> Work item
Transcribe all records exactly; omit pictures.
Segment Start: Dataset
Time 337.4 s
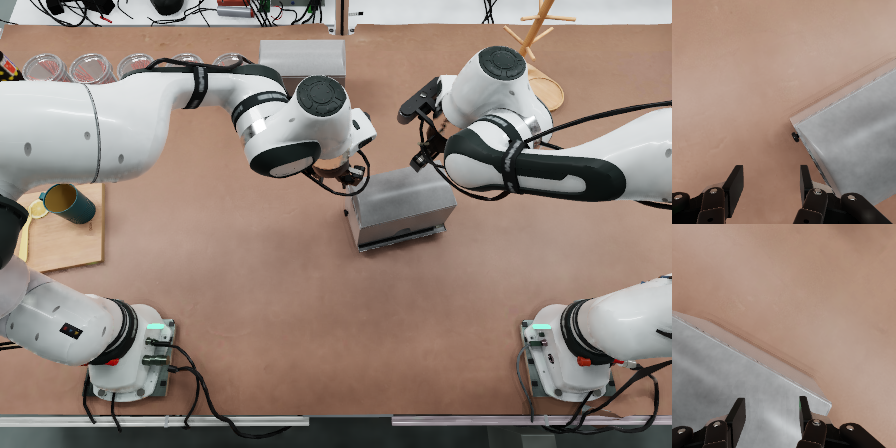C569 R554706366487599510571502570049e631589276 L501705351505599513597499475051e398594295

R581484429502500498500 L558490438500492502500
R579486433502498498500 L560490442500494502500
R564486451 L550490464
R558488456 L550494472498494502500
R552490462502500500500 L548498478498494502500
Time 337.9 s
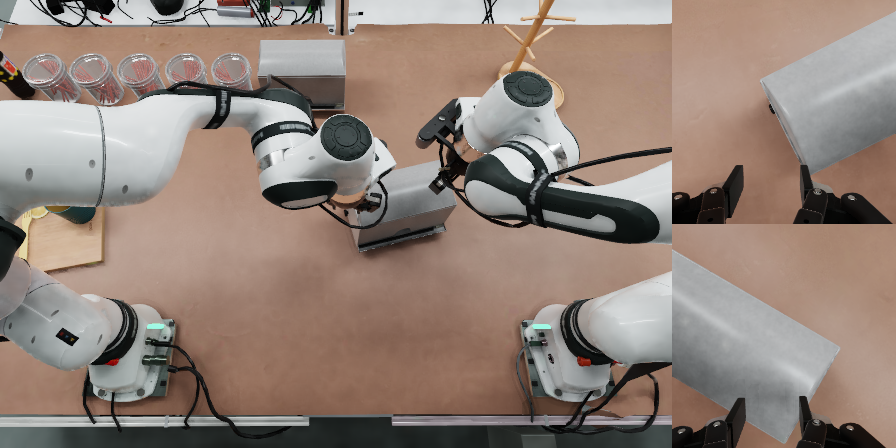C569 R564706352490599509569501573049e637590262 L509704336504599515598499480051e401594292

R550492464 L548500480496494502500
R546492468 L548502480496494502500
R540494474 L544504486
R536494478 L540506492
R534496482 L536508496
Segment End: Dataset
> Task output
Time 337.4 s
C569 R554706366487599510571502570049e631589276 L501705351505599513597499475051e398594295

R581484429502500498500 L558490438500492502500
R579486433502498498500 L560490442500494502500
R564486451 L550490464
R558488456 L550494472498494502500
R552490462502500500500 L548498478498494502500
Time 337.9 s
C569 R564706352490599509569501573049e637590262 L509704336504599515598499480051e401594292

R550492464 L548500480496494502500
R546492468 L548502480496494502500
R540494474 L544504486
R536494478 L540506492
R534496482 L536508496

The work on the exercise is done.